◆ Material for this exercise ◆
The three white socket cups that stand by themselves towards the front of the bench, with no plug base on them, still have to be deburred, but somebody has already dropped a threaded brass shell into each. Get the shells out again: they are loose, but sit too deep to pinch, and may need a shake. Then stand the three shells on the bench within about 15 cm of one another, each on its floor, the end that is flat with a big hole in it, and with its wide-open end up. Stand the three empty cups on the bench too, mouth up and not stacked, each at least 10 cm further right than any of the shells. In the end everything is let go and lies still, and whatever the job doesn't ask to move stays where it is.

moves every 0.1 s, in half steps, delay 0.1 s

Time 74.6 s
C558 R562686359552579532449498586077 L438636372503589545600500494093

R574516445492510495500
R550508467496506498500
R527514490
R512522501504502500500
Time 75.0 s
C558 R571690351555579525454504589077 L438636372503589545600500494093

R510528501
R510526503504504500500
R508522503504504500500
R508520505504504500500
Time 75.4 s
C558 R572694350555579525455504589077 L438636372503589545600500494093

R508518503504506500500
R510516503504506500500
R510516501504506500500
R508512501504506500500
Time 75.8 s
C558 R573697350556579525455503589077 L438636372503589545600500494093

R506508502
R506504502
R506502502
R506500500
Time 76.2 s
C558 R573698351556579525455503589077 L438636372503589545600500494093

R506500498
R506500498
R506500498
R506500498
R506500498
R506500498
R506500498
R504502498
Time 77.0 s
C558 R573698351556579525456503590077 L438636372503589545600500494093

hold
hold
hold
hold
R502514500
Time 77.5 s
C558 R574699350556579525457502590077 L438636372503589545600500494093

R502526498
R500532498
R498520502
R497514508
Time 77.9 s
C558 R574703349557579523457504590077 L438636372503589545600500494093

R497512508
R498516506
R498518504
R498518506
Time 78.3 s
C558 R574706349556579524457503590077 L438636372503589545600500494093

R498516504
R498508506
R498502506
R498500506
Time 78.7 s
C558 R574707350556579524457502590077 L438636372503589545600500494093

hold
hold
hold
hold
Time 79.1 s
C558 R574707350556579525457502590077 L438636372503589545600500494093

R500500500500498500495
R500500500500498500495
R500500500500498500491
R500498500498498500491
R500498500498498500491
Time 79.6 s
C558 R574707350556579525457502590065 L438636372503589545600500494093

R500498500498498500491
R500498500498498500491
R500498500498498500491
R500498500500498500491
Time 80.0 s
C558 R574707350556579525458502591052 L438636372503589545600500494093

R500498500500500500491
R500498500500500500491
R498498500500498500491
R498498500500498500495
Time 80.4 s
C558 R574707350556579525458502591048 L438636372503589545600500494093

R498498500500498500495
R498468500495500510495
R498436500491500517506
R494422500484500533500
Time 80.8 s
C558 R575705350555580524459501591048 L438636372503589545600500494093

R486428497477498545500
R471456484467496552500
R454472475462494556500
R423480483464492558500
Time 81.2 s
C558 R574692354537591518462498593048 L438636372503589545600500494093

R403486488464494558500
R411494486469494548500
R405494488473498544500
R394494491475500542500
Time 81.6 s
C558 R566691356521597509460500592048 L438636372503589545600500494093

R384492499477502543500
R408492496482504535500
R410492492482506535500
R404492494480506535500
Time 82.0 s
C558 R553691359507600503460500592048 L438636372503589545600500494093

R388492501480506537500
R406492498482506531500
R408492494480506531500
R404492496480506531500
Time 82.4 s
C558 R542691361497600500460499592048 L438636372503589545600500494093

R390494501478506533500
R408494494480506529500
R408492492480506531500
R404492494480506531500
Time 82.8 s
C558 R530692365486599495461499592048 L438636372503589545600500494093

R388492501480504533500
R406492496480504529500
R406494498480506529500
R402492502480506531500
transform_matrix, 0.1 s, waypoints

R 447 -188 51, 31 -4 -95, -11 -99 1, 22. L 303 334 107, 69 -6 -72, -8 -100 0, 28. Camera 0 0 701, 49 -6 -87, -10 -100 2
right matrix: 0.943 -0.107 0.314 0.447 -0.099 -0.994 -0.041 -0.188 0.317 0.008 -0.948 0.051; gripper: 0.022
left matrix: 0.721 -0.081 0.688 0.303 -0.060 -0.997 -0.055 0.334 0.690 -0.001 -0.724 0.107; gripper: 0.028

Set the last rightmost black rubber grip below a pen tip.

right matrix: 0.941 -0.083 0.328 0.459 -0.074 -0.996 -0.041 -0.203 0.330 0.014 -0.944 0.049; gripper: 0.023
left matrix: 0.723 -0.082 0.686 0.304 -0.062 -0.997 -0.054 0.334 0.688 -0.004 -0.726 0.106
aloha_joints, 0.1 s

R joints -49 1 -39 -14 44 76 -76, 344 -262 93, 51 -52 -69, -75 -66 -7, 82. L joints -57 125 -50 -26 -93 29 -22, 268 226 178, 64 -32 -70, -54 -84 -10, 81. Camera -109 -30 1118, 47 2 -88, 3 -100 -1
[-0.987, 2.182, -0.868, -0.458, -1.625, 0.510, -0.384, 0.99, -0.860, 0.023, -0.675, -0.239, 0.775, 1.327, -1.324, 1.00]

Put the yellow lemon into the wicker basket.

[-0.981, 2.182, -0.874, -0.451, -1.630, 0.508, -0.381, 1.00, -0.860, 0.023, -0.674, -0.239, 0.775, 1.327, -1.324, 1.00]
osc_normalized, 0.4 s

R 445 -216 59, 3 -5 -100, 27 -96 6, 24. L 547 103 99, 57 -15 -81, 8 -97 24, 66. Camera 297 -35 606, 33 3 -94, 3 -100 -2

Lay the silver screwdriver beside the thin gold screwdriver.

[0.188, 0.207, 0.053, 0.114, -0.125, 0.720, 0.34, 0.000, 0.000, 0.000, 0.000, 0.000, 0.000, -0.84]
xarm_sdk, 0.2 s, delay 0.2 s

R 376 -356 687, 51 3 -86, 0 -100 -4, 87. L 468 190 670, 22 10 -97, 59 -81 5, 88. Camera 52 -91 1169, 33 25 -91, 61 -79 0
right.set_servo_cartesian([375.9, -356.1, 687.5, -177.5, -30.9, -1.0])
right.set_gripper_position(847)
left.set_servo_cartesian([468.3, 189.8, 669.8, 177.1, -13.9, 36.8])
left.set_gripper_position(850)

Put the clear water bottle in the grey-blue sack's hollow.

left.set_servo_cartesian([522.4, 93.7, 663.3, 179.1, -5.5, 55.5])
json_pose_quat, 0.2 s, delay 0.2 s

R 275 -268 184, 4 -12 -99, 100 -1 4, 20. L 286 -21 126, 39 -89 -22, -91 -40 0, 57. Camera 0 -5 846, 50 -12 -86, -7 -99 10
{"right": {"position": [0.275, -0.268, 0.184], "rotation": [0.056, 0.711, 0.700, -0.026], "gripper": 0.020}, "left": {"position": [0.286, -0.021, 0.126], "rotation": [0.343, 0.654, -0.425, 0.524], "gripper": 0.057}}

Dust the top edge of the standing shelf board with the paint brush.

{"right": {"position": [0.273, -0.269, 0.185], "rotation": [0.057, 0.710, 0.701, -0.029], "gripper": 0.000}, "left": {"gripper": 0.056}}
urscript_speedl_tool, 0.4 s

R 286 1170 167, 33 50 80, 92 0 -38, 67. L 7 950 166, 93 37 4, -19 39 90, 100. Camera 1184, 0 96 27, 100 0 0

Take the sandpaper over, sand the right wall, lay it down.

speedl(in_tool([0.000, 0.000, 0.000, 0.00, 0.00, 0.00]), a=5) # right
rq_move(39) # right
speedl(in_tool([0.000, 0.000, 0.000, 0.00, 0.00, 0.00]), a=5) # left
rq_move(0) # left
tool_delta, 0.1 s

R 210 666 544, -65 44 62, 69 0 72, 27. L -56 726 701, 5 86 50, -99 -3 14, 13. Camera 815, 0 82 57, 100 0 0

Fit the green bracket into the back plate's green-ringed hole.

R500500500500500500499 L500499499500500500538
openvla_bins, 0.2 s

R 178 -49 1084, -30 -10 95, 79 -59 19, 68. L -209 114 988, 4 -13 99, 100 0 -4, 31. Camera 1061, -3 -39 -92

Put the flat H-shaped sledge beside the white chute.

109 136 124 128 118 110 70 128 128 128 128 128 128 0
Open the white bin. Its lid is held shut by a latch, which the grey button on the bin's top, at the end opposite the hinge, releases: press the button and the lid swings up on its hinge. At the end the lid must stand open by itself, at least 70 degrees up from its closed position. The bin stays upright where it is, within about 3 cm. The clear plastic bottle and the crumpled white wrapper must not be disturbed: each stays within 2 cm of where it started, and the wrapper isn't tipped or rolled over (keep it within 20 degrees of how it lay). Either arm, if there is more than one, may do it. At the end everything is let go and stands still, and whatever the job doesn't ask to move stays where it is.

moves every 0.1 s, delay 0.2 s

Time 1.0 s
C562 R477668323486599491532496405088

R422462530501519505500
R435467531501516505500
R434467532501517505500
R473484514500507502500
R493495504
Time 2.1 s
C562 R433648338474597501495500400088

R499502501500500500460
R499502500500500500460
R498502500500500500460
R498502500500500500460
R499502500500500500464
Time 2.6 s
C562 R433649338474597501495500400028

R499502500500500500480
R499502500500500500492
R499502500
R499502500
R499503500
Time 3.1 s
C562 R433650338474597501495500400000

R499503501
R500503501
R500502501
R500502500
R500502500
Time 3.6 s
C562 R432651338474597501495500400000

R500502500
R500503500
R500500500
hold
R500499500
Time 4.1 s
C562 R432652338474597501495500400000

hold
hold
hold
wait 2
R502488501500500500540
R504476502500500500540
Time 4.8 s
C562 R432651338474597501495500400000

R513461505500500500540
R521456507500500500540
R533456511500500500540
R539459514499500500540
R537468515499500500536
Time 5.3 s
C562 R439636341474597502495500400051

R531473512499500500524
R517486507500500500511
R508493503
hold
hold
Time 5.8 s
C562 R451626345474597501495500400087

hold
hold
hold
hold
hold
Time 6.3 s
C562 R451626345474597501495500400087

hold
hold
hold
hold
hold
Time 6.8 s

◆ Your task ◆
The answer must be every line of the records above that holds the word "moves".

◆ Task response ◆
moves every 0.1 s, in half steps, delay 0.1 s
moves every 0.1 s, delay 0.2 s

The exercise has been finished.